さすが北の魚、水温に反比例して高活性なのか。
そんな北の釣人達が夢中になる魚は外来魚。
それは2項で述べた、ブレットンを喰ってくれた魚種で、
このチチハズミ川をはじめ色々な川で野生化および繁殖しており、
しかも俄かに信じられないサイズが泳ぐという。
降海型ならまだしも、そんな大形がいる雰囲気はなかったことを伝えると、
僕が見た場所はほんの一部であり、
まだ水嵩が高いので潜む場所も不明瞭らしく、
水が落ち着けば樹木に隠れて息を潜めて待っていると、
ある場所でヤツが浮いてくるそうだ。
そいつは非常に警戒心が強くルアーは喰わないので、
羽化して流下する水生昆虫に合わせたマッチ・ザ・ハッチで狙い、
ただし、倒木や流木などが複雑に絡むややこしい場所なので、
フライタックルでまともにファイトできようはずもなく、
魚が走れば自分は泳いで魚を追いかけるスパルタン・スタイル。
なのでイト・ウの引きは目じゃないと笑った。
ちなみにその信じられないサイズをまだ釣り上げられないらしく、
そりゃ夢中になるわと僕も笑った。
魚釣りは釣れても行きたくなり、釣れないとさらに燃える。
なぜ釣れない、次の一手をどうするか、そうこうしているうちに、
うっかり四十余年も魚釣りに染まったままだ。
そんな釣れない巨大魚のジグソーバズル80x70sizeを
部屋の壁に飾ってある。
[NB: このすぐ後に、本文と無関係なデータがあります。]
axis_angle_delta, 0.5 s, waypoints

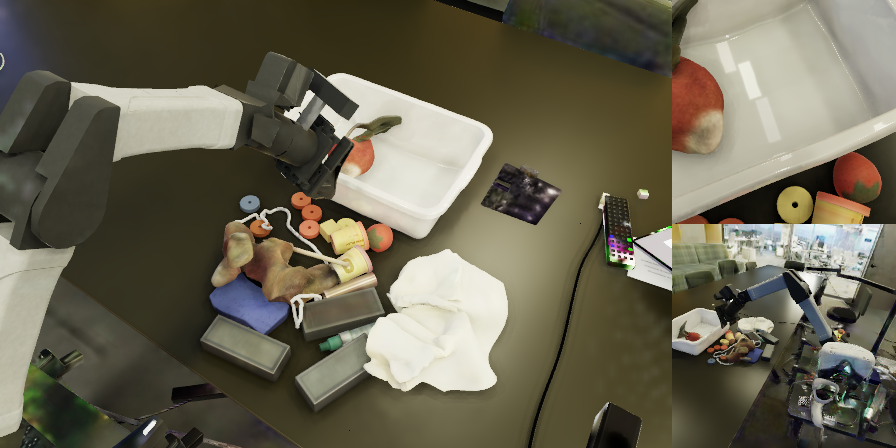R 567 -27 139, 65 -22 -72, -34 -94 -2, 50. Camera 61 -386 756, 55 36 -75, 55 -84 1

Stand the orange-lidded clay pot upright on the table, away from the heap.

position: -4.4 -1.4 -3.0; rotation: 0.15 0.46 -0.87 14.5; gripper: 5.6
Randy McgovernのSwim Meet 、
記憶が正しければ1996年頃に作ったはずだ。
最後に釣人は、僕が旅の間に訪れる湿原河川について、
それらはヒグマの巣窟であり、足跡をいくらでも見るそうで、
僕のヒグマ対策は万全か不安な表情で覗きこみ、
本当に危ないからなと厳しい口調で言った。
ここまで言われると僕は急に不安になった。
すると思い立ったように釣人は後ろに停めてある
黒い四輪駆動車に戻り、
あったあったなんて言いながら熊除けの御利益がある
高額な壺を手に、
「今なら特別に金利・手数料は当者負担の50%オフにさせていただき、
そしてなんと!秋の下取り祭り開催中なので、
いいですか!?お手持ちの壺を三万円で下取りします!
この機会をお見逃しなく!で、いま現金はお持ちでしょうか?」
なんてことを言い出すのではないかと身構えた。
だがよくよく聞いてみると今だけのお買い得ならと
即決してしまいそうだ。
ただ残念なことに自慢の愛壺は家に置いてきたので
下取りしてもらえない。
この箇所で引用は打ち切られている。